Model Capability Taxonomy

The complete capability hierarchy for ModelMesh Lite. Models register at leaf nodes; pools target any node and include all descendants. The hierarchy is extensible — custom categories, subcategories, and leaf nodes follow the same routing, pooling, and inheritance rules as pre-shipped ones. For the programmatic discovery API, see Capability Discovery.
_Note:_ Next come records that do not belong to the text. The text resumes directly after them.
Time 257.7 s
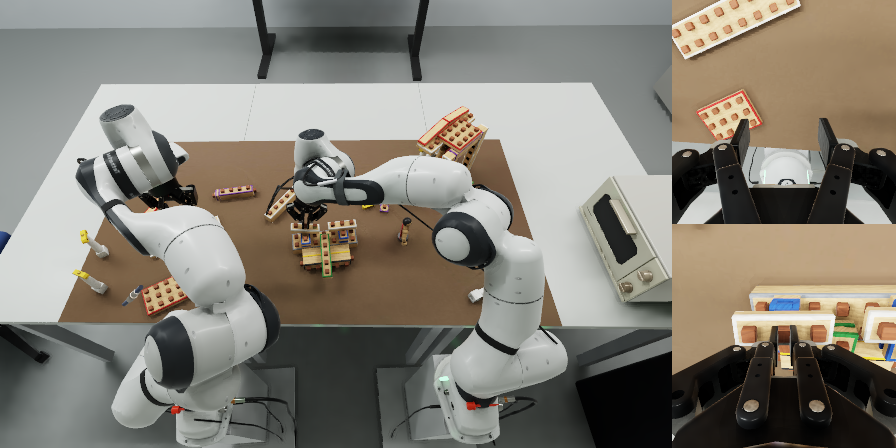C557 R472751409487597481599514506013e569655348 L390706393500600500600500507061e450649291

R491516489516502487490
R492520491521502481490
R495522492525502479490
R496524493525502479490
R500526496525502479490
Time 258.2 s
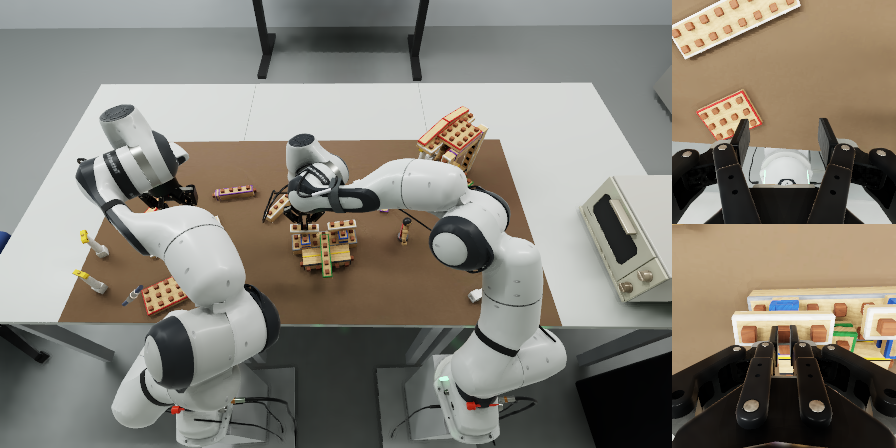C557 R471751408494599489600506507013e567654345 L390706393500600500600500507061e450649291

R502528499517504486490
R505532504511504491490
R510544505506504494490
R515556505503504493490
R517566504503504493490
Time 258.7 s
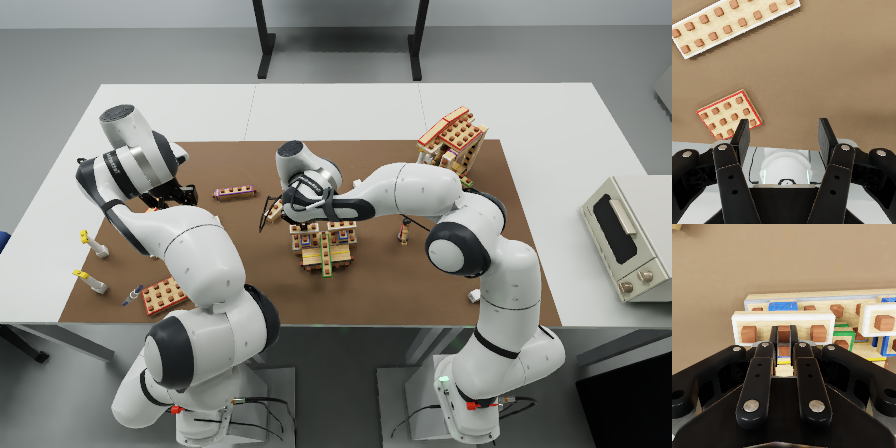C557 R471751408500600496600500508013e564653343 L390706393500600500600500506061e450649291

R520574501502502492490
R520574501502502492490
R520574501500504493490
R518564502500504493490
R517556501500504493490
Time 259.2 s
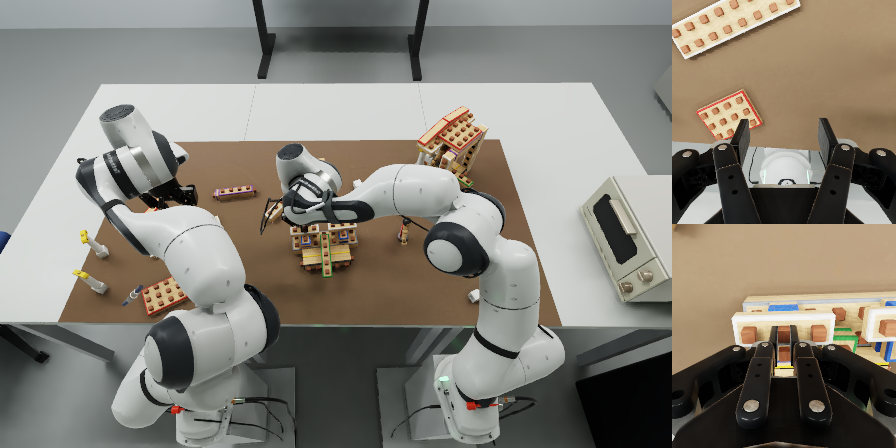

For which providers support which capabilities, see Connector Catalogue.

Capability Hierarchy

capability
│
├── generation
│   ├── text-generation
│   │   ├── chat-completion
│   │   ├── text-completion
│   │   └── code-generation
│   ├── structured-generation
│   │   ├── json-generation
│   │   ├── schema-constrained-output
│   │   └── function-call-generation
│   ├── image-generation
│   │   ├── text-to-image
│   │   ├── image-to-image
│   │   └── inpainting
│   ├── audio-generation
│   │   ├── text-to-speech
│   │   └── music-generation
│   └── video-generation
│       ├── text-to-video
│       └── image-to-video
│
├── understanding
│   ├── text-understanding
│   │   ├── summarization
│   │   ├── classification
│   │   ├── sentiment-analysis
│   │   └── entity-extraction
│   ├── vision-understanding
│   │   ├── image-captioning
│   │   ├── object-detection
│   │   └── ocr
│   ├── audio-understanding
│   │   ├── speech-to-text
│   │   ├── speaker-identification
│   │   └── audio-classification
│   └── document-understanding
│       ├── document-parsing
│       ├── table-extraction
│       └── form-extraction
│
├── transformation
│   ├── translation
│   ├── rewriting
│   ├── style-transfer
│   ├── image-editing
│   │   ├── background-removal
│   │   ├── upscaling
│   │   └── format-conversion
│   └── audio-processing
│       ├── noise-reduction
│       ├── voice-cloning
│       └── audio-separation
│
├── representation
│   ├── embeddings
│   │   ├── text-embeddings
│   │   ├── image-embeddings
│   │   └── multimodal-embeddings
│   ├── tokenization
│   └── feature-extraction
│
├── retrieval
│   ├── search
│   │   ├── semantic-search
│   │   ├── web-search
│   │   ├── image-search
│   │   └── code-search
│   ├── knowledge-graph
│   │   ├── graph-query
│   │   ├── entity-linking
│   │   └── relation-extraction
│   ├── rag
│   │   ├── retrieval-augmented-generation
│   │   └── grounded-generation
│   └── reranking
│
├── interaction
│   ├── tool-calling
│   ├── agent-execution
│   │   ├── single-step-agent
│   │   └── multi-step-agent
│   └── multi-turn-conversation
│
└── evaluation
    ├── content-moderation
    ├── toxicity-detection
    ├── factuality-checking
    └── quality-scoring

Category Summary

Category	Produces	Example leaves
generation	new content	chat-completion, text-to-image, text-to-speech
understanding	analysis of input	summarization, ocr, speech-to-text
transformation	converted content	translation, background-removal, voice-cloning
representation	encoded data	text-embeddings, image-embeddings
retrieval	found information	semantic-search, grounded-generation, reranking
interaction	multi-step behavior	tool-calling, agent-execution
evaluation	quality assessment	content-moderation, factuality-checking

Routing Rules

Models register at leaf nodes only.
Pools can target any node (category, subcategory, or leaf) and include all descendants.
Requesting a category (e.g., understanding) matches all models under that category.
Requesting a leaf (e.g., ocr) matches only models registered at that leaf.
A model registered at multiple leaves appears in multiple ancestor pools automatically.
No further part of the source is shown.